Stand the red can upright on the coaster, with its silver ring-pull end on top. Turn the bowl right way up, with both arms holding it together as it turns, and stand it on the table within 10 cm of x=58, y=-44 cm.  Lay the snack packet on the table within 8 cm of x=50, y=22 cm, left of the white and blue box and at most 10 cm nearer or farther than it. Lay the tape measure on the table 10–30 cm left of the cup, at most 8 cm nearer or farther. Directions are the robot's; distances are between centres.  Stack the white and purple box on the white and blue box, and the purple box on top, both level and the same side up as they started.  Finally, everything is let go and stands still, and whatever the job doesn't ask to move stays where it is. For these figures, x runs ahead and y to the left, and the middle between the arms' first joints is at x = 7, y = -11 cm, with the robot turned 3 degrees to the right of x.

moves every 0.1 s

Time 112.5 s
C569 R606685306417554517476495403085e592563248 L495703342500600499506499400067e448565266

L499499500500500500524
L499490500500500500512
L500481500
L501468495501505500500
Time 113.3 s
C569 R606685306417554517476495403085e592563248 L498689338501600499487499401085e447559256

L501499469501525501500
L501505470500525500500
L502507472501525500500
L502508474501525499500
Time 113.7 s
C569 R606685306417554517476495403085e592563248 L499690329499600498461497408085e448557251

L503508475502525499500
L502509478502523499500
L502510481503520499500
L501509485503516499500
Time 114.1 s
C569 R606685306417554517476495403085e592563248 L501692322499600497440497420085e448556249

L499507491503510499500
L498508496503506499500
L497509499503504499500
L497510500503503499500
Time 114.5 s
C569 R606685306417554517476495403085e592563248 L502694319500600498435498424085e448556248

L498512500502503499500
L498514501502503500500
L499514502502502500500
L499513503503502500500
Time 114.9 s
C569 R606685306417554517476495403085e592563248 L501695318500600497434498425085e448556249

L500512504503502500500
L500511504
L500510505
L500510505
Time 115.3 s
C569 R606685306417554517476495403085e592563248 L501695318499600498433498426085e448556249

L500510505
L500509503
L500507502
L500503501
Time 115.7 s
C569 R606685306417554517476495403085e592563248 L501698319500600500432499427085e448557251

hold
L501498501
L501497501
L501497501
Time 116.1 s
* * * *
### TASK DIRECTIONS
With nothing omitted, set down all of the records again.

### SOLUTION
Stand the red can upright on the coaster, with its silver ring-pull end on top. Turn the bowl right way up, with both arms holding it together as it turns, and stand it on the table within 10 cm of x=58, y=-44 cm.  Lay the snack packet on the table within 8 cm of x=50, y=22 cm, left of the white and blue box and at most 10 cm nearer or farther than it. Lay the tape measure on the table 10–30 cm left of the cup, at most 8 cm nearer or farther. Directions are the robot's; distances are between centres.  Stack the white and purple box on the white and blue box, and the purple box on top, both level and the same side up as they started.  Finally, everything is let go and stands still, and whatever the job doesn't ask to move stays where it is. For these figures, x runs ahead and y to the left, and the middle between the arms' first joints is at x = 7, y = -11 cm, with the robot turned 3 degrees to the right of x.

moves every 0.1 s

Time 112.5 s
C569 R606685306417554517476495403085e592563248 L495703342500600499506499400067e448565266

L499499500500500500524
L499490500500500500512
L500481500
L501468495501505500500
Time 113.3 s
C569 R606685306417554517476495403085e592563248 L498689338501600499487499401085e447559256

L501499469501525501500
L501505470500525500500
L502507472501525500500
L502508474501525499500
Time 113.7 s
C569 R606685306417554517476495403085e592563248 L499690329499600498461497408085e448557251

L503508475502525499500
L502509478502523499500
L502510481503520499500
L501509485503516499500
Time 114.1 s
C569 R606685306417554517476495403085e592563248 L501692322499600497440497420085e448556249

L499507491503510499500
L498508496503506499500
L497509499503504499500
L497510500503503499500
Time 114.5 s
C569 R606685306417554517476495403085e592563248 L502694319500600498435498424085e448556248

L498512500502503499500
L498514501502503500500
L499514502502502500500
L499513503503502500500
Time 114.9 s
C569 R606685306417554517476495403085e592563248 L501695318500600497434498425085e448556249

L500512504503502500500
L500511504
L500510505
L500510505
Time 115.3 s
C569 R606685306417554517476495403085e592563248 L501695318499600498433498426085e448556249

L500510505
L500509503
L500507502
L500503501
Time 115.7 s
C569 R606685306417554517476495403085e592563248 L501698319500600500432499427085e448557251

hold
L501498501
L501497501
L501497501
Time 116.1 s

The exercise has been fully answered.